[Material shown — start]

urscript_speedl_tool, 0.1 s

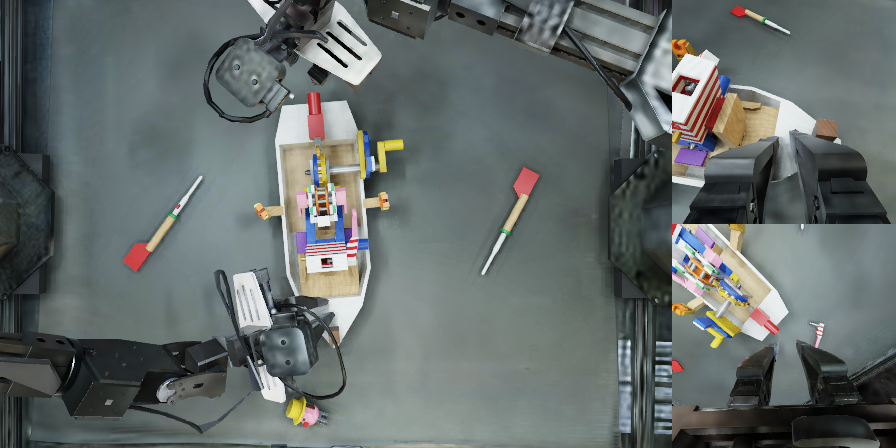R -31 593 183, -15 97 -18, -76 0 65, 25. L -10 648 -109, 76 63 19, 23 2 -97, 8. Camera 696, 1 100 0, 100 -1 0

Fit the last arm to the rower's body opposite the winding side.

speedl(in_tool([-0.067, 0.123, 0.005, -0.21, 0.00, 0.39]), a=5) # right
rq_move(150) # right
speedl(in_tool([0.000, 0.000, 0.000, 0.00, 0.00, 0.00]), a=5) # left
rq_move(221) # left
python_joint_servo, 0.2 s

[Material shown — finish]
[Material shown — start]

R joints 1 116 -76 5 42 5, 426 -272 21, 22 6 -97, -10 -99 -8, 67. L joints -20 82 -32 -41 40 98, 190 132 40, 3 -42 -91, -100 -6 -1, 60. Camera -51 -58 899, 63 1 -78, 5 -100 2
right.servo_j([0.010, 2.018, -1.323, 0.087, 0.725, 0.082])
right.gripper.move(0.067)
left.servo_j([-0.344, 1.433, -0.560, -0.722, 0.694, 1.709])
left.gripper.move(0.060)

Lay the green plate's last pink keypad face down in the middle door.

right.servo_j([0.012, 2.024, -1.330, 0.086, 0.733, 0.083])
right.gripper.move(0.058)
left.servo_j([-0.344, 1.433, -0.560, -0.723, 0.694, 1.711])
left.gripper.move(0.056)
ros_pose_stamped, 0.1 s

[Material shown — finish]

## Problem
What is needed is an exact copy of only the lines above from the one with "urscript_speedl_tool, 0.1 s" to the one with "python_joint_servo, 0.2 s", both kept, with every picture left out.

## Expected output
urscript_speedl_tool, 0.1 s

R -31 593 183, -15 97 -18, -76 0 65, 25. L -10 648 -109, 76 63 19, 23 2 -97, 8. Camera 696, 1 100 0, 100 -1 0

Fit the last arm to the rower's body opposite the winding side.

speedl(in_tool([-0.067, 0.123, 0.005, -0.21, 0.00, 0.39]), a=5) # right
rq_move(150) # right
speedl(in_tool([0.000, 0.000, 0.000, 0.00, 0.00, 0.00]), a=5) # left
rq_move(221) # left
python_joint_servo, 0.2 s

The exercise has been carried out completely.